Sambil tersenyum novelis yang juga penyiar OZ Bandung ini menjawab cowok juga
perlu baca novel. Lalu apakah novel ini hanya menjadi bacaan wajib kaum hawa,
selanjutnya bagaimana dengan kalangan pria? “Ya nggak lah, bahkan banyak juga
komentar dari pembaca yang notabenenya cowok, salah satunya Tommy Cokro, News
Anchor-nya Metro TV yang sempat menuliskan kesannya setelah membaca bilang
kalau novel Icha ini membantu dia lebih mengenal cewek metropolis.”
Memang tak
salah penulis yang masih single ini mampu menghasilkan karya-karya indah
seperti halnya Beauty Case, dia mengaku sejak berusia 6-7 tahun telah menekuni
hobinya ini. Ia ingat ketika masih kecil kesulitan menemukan bacaan bergambar
seperti komik Jepang yang ramai beredar sekarang. Karena terbiasa dengan bacaan
tanpa gambar, ia mulai berimajinasi dan menuangkannya dalam bentuk tulisan.
Hingga
akhirnya lahirlah novel seperti Cintapuccino dan Beauty Case dengan genre
tentang perempuan serta gaya bahasanya seperti bertutur. “Buku ini harus dekat
dengan pembaca, kita bisa memilih menulis untuk siapa, karena konsepnya adalah
teman jadi membutuhkan bahasa informal atau bertutur”.
Sekalipun
berstatus lulusan Teknik Arsitektur ITB tidak menjadi penghalang bagi seorang
Icha untuk menulis, bahkan dari pengakuannya antara dunia menulis gak jauh beda
seperti belajar arsitektur. “Sama-sama mendesain, yang satu desainnya pakai
bata, yang satu lagi desainnya pakai cerita,” jawabnya.
Ada
beberapa tips darinya lewat konsep penulisan ‘Beauty of Writing’ bagi calon
penulis muda yang ingin mengawali karirnya sebagai penulis. Pertama menurutnya
yang terpenting adalah komitmen. “Menulis butuh proses dan perlu latihan,”
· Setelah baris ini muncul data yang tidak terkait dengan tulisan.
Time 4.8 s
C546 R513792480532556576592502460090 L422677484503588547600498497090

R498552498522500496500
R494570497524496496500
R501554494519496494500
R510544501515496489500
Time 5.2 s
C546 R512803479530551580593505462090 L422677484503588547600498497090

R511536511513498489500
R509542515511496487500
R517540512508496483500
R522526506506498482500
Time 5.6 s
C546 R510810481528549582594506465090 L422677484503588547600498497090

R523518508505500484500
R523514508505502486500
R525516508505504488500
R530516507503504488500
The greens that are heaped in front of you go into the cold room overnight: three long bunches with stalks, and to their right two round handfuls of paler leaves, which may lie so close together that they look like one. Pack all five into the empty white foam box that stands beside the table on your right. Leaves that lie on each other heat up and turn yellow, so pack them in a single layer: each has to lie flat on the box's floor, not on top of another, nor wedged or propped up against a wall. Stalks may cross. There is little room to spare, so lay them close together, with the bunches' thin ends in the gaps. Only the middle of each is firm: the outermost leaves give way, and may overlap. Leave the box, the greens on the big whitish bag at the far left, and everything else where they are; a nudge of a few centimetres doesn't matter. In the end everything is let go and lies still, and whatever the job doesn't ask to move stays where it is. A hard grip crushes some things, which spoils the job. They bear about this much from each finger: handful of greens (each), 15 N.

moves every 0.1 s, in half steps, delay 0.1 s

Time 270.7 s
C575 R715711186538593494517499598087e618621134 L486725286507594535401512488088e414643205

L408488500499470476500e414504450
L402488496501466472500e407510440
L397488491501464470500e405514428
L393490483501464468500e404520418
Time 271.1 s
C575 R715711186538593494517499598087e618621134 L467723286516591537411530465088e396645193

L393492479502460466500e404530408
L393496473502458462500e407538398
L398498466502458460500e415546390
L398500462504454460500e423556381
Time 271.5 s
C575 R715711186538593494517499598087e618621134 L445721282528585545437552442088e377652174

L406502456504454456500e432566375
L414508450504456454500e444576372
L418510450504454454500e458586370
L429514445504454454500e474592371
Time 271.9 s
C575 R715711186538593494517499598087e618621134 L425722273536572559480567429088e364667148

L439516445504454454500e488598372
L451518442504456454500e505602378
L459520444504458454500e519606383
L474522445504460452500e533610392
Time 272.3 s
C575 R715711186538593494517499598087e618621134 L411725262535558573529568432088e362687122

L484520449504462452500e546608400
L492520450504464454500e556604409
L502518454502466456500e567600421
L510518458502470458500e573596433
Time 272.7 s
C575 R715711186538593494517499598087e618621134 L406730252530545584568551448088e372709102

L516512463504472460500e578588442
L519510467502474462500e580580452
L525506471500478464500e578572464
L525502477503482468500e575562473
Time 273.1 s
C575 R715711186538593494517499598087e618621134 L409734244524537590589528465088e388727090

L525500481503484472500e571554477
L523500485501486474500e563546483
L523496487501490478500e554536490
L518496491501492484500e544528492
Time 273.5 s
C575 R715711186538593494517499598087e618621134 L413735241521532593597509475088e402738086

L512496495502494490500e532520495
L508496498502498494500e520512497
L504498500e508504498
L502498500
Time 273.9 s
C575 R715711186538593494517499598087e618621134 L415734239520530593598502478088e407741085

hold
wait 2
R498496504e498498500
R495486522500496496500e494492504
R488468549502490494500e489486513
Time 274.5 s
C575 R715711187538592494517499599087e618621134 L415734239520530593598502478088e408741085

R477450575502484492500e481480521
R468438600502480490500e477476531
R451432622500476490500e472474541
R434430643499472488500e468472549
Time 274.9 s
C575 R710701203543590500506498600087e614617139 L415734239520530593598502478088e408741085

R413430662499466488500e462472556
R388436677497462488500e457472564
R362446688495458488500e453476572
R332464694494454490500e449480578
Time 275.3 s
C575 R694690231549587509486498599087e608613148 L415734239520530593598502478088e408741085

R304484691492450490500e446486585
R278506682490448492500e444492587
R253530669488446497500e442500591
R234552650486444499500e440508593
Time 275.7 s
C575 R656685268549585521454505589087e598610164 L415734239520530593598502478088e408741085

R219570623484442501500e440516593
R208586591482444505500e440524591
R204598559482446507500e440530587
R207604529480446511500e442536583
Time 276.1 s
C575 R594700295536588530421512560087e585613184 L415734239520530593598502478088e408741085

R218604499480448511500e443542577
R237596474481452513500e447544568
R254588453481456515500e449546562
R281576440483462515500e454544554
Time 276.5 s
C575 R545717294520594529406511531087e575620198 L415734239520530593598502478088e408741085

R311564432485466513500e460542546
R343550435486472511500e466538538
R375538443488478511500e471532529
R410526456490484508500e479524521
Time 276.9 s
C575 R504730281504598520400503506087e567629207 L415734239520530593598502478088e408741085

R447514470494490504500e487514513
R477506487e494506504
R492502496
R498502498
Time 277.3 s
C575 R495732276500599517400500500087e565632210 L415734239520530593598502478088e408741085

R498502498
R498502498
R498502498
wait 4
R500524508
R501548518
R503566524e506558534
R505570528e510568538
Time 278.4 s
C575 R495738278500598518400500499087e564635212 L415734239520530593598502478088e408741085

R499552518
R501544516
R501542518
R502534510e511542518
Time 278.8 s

ungkap penyiar Radio OZ Bandung ini mengawali triknya. Kadang penulis sering
kehilangan moodnya, seperti yang
dialaminya saat menyelesaikan Beauty Case. Karena itu perlu strategi mengatasi
misalnya pergi jalan ke mall atau pun yang lainnya. “Yang penting bagaimana
kita berkomitmen menyelesaikan sampai selesai”.
Langkah
kedua adalah mencari tahu untuk siapa tulisan itu dibuat. Diyakini oleh Icha,
ketika penulis tahu siapa yang akan menjadi pembacanya maka memudahkan penulis
berkomunikasi di dalam cerita. Selesai dengan dua hal tadi tentulah paling
bijak untuk menerbitkan yaitu mencari penerbit. “Ngeceng di toko buku sambil
lihat kira-kira penerbit mana yang cocok dengan cerita yang dibuat. Setelah
dapat lalu catat dan kirimkan, tapi gak hanya pada satu penerbit saja”. Tinggal
kembali pada faktor jodoh saja antara buku dan penerbit seperti halnya kedua
novelnya yang berjodoh dengan penerbit dan bisa dijadikan patner kerja.